Singapore’s real GDP grew 4.9% in 2011 but the government expects growth to slow to 1% to 3% in 2012. Foreign investments, combined with investments through Singapore government-linked corporations (GLCs), underpin Singapore’s open, heavily trade-dependent economy. The World Bank Report “Doing Business 2011” cited Singapore as the world’s easiest place to do business. The World Economic Forum Global Competitiveness Report 2011 – 2012 ranks Singapore as the world’s second most competitive country and having the best protection of intellectual property.
In 2011, Singapore was the 11th largest export market and 15th largest trading partner of the United States. The U.S. is the number two supplier of Singapore’s total imports just behind Malaysia. Singapore’s other top import sources include China, Japan, Taiwan, Indonesia, South Korea, Saudi Arabia, India and United Arab Emirates. The U.S. and Singapore signed a Free Trade Agreement (FTA) in May 2003 that went into effect January 1, 2004. During the first eight years of the U.S.-Singapore FTA, two-way trade increased 59.1% and U.S. exports by 89.4%.
Singapore offers excellent opportunities for U.S. companies to sell their products and services as the country is virtually a free port. However, doing business in Singapore is not without some challenges. The open economy attracts suppliers from throughout the world providing tough competition and reducing margins. Singapore is also seeing increased business costs, mostly in rentals and a tightening labor market. In response to the concerns voiced by the indigenous population, the government has made a decision to tighten the inflow of foreign workers and has accepted the policy will result in slower growth for the country.
Despite its liberal trading regime, foreign companies face barriers in certain service sectors such as pay TV, basic telecommunications, audiovisual and media services, legal services, banking and education.
Singapore is a major trading hub, importing and exporting all kinds of products from consumer goods to high technology and industrial goods for re-export to third countries. U.S. companies will find attractive market opportunities in the following best prospects sectors: electronics, oil and gas equipment, aircraft and parts, pollution control equipment, medical devices, laboratory and scientific instruments, computer hardware and software, telecommunication equipment, university education services and franchises.

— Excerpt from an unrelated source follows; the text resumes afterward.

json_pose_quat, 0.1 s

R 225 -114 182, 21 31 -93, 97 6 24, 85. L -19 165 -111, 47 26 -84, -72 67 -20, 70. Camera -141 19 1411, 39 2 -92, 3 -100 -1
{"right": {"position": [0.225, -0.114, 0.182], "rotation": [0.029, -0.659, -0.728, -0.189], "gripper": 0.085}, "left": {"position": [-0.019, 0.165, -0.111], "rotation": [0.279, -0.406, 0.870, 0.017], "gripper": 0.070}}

The Singapore government and private industry are expected to invest in several major projects including:
$600 million to carry out 20 drainage improvement projects over five years to achieve a higher level of flood protection;
Construction of US$1 billion LNG terminal that will start operations in mid 2013;
Construction of a US$530 million underground oil storage facility;
Construction of several public hospitals and medical centers scheduled to be ready by 2014, 2015 and 2018;
Private medical groups will spend more than $270 million to build, expand and upgrade their healthcare facilities;
Construction of new Mass Rapid Transit rail lines costing over US$30 billion that will increase Singapore’s subway network to 278km in 2020.
Many American exporters use agents or distributors to serve the Singapore market and other markets in Southeast Asia. Finding prospective partners presents no problem.
Singapore firms are aggressive when it comes to representing new products and usually respond enthusiastically to new opportunities. In addition, most Singaporean companies are open to joint venture proposals, and many are interested in manufacturing under license.
Price, quality and service are the main selling factors in Singapore. Prospective exporters to Singapore should be aware that competition is strong and that buyers expect good after-sales service. Selling techniques vary according to the industry and product, but are comparable to the techniques used in any other sophisticated market. It is also important for U.S. firms to visit their representatives and maintain a good relationship with them.